Ich warne dringend davor, hier zu leichtfertig und zu oberflächlich zu urteilen und bei der eigenen Meinungsbildung wesentliche Aspekte einfach zu ignorieren:

  1. Die eigentliche Ursache ist der fehlende Nestschutz: Selbst wenn es zutreffen sollte, dass es sich bei diesen SSPE-Fällen um Spätkomplikationen der Säuglingsmasern handelt und sich das Kind bei ungeimpften Kindern angesteckt hat, ist zu beachten, dass sich auch aus schulmedizinischer Sicht Säuglinge nur dann an Masern anstecken können, wenn die Mutter ihnen aufgrund der eigenen Impfung keinen Nestschutz vermitteln konnte. Dieser entscheidende Nachteil der Masernimpfung, der in Einzelfällen – wie zu sehen ist – dramatische Folgen haben kann, muss deshalb in die Ursachendiskussion mit einbezogen werden. Zumindest, wenn Sachargumente und nicht willkürliche Schuldzuweisungen im Mittelpunkt der Diskussion stehen sollen.
  2. Das Ansteckungrisiko durch geimpfte Kinder ist vergleichbar hoch: Die große Mehrheit der Kinder ist heutzutage zwar gegen Masern geimpft, jedoch gibt es offiziellen Quellen zufolge auch unter ihnen  zwischen 5 und 10 %  sog. "Impfversager", die keinen als schützend angesehenen Antikörpertiter nachweisen können – also potentiell ansteckend sind.

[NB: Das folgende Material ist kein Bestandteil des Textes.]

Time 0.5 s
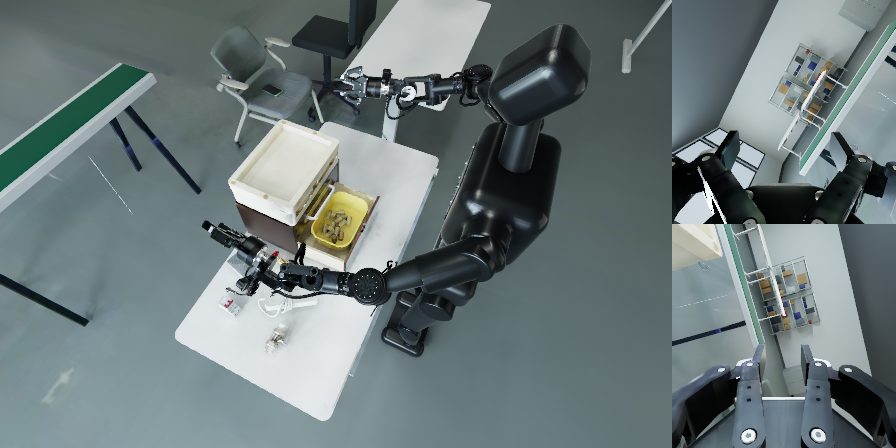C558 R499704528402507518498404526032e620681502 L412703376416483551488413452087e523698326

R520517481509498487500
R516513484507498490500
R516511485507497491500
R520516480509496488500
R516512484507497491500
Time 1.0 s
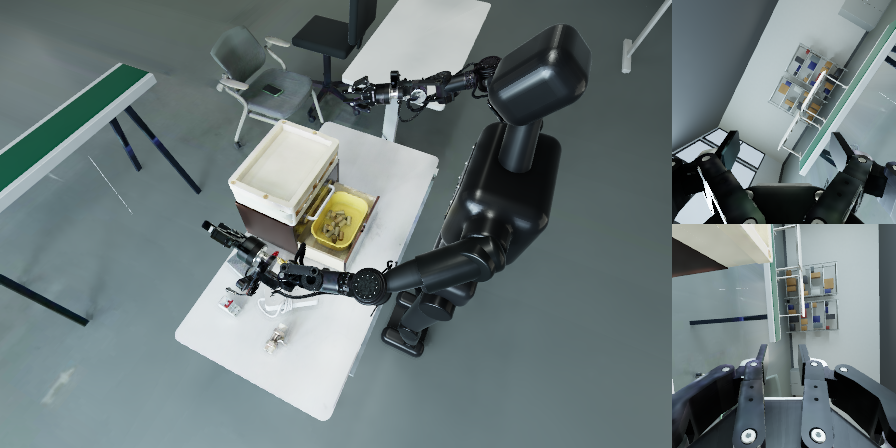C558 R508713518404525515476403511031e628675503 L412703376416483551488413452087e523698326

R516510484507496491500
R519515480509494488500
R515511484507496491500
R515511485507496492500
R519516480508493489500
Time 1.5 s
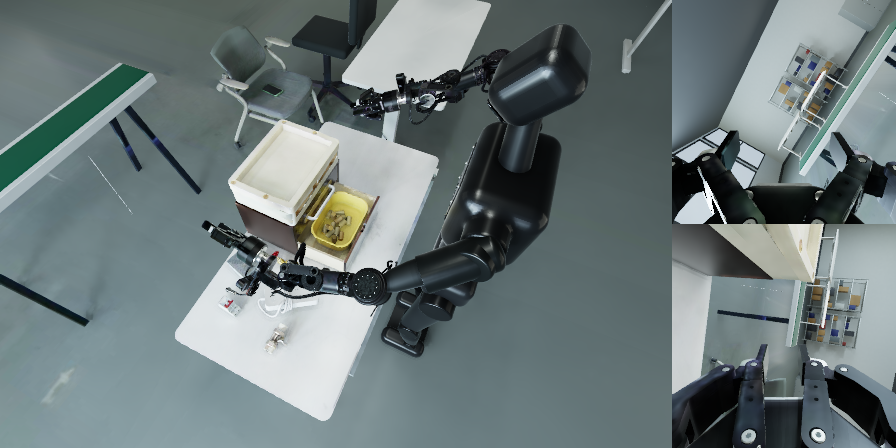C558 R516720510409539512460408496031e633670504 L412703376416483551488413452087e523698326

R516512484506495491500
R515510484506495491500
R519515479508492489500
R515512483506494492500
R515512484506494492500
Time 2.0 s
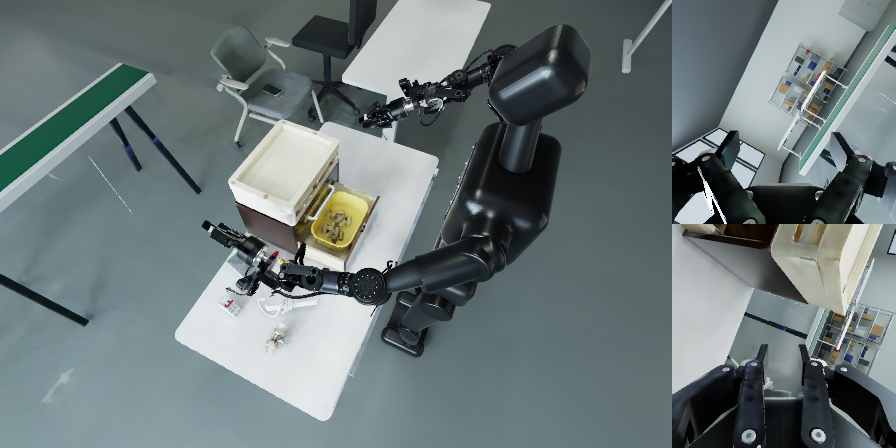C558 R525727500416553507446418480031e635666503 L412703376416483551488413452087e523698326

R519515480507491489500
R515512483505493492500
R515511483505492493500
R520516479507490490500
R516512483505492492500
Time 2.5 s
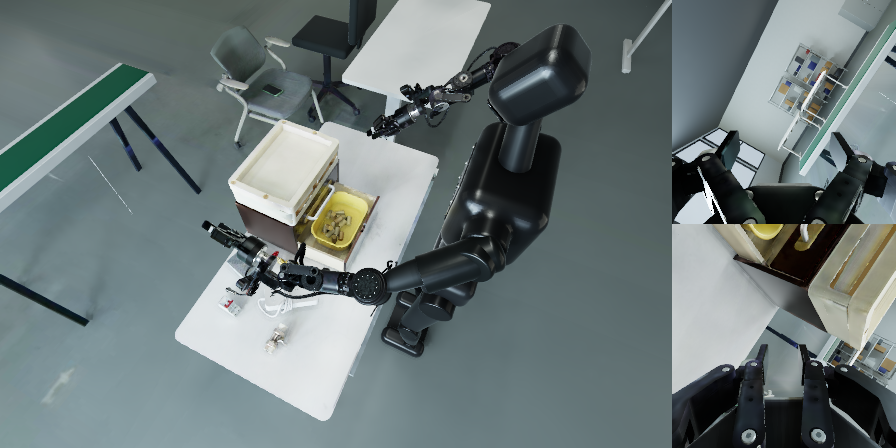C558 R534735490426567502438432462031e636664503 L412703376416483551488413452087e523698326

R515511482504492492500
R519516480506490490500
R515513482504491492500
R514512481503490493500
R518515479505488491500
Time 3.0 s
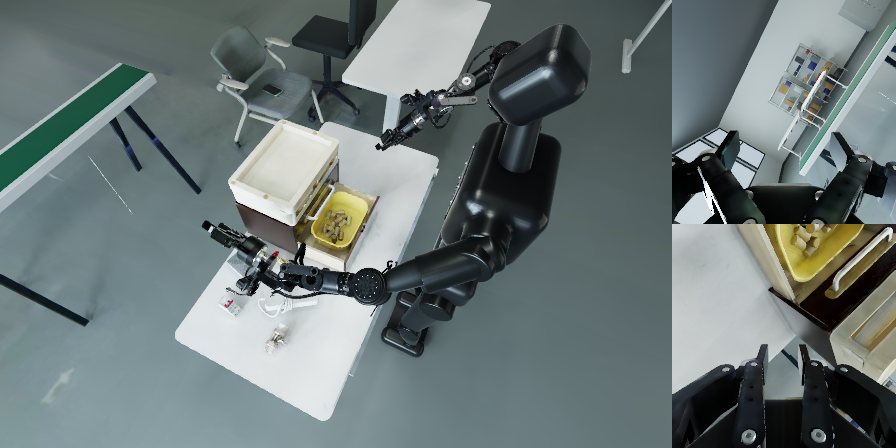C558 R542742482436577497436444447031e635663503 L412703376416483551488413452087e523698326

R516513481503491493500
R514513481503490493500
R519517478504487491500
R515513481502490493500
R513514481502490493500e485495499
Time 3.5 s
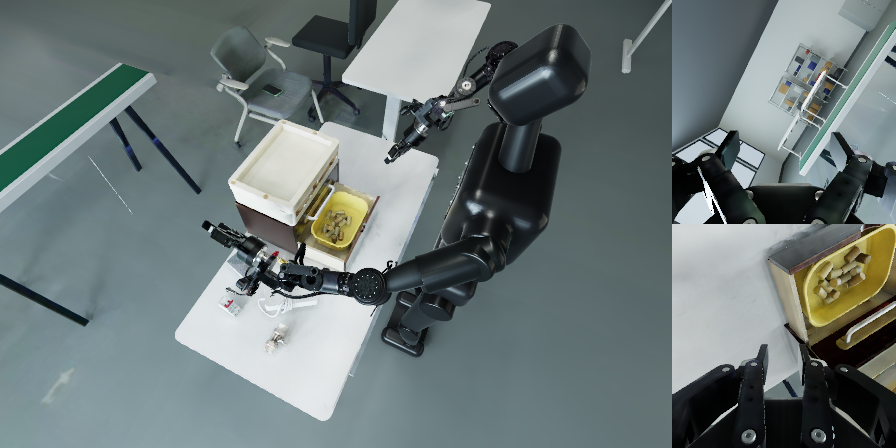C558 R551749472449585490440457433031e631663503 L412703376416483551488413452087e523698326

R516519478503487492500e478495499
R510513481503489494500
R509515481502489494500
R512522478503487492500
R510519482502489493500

Gleichzeitig kann auch ein geimpftes Kind bei Kontakt Masernviren aufnehmen und ausscheiden, solange das eigene Immunsystem noch "hochgefahren" ist. Die Anzahl der ungeimpften Kinder, die die Masern als "stille Feihung" bereits durchgemacht haben, also immun sind, ist zwar unbekannt, wäre aber ebenfalls zu berücksichtigen. Eine eindeutige Schuldzuweisung ist denmach nicht angebracht.
  3. Fahrlässige Tunnelblick-Diagnosen ignorieren Medikamenten-Nebenwirkungen: Die Schulmedizin handelt verantwortungslos und darüber hinaus sogar fahrlässig, wenn bei einer SSPE-Diagnose ein möglicher Zusammenhang mit der Verabreichung von Medikamenten und Impfungen – möglicherweise die häufigste Ursache bei heutigen Gehirnentzündungen – nicht geprüft wird. Hier geht das RKI, die Bundesseuchenbehörde, nachweislich mit schlechtem Beispiel voran. Dadurch wird die Zuordnung der Erkrankung zu den vor Jahren durchgemachten Säuglingsmasern rein willkürlich.


Was darüber hinaus bei einer Beurteilung der Notwendigkeit einer Masernimpfung berücksichtigt werden sollte:

  1. Es gibt keinen einzigen Masern-Impfstoff mit einen direkten Wirkungsnachweis.

  2. Die Aussagekraft des Antikörpertiters als "Immunitätsgarantie" ist wissenschaftlich nicht belegt.

  3. Die Häufigkeit von schweren und schwersten Impfkomplikationen ist der zuständigen Bundesbehörde völlig unbekannt, ebenso die Dunkelziffer bei den Meldungen von Verdachtsfällen.

  4. Die Behörden ignorieren alle Fakten und Beobachten, wonach der individuelle Gesundheitszustand maßgebebend für die Empfänglichkeit für Masern ist (und nicht etwa der Impfstatus) und dass Kinderkrankheiten häufig mit einem regelrechten Entwicklungsschub einhergehen.


Fazit:
Es gibt – trotz häufiger anderslautender Beteuerungen der Behörden und Hersteller – keine überzeugenden wissenschaftlichen Fakten, die für eine Impfentscheidung zu Gunsten der Masernimpfung sprechen. Wer trotzdem nichtimpfende Eltern pauschal zum Sündenbock stempeln will, darf sich zwar in dem Gefühl sonnen, die derzeitige Mehrheitsmeinung bezüglich der Masernimpfung zu vertreten, muss sich jedoch den Vorwurf gefallen lassen, weitgehend die Augen vor der wissenschaftlichen Wirklichkeit zu verschließen.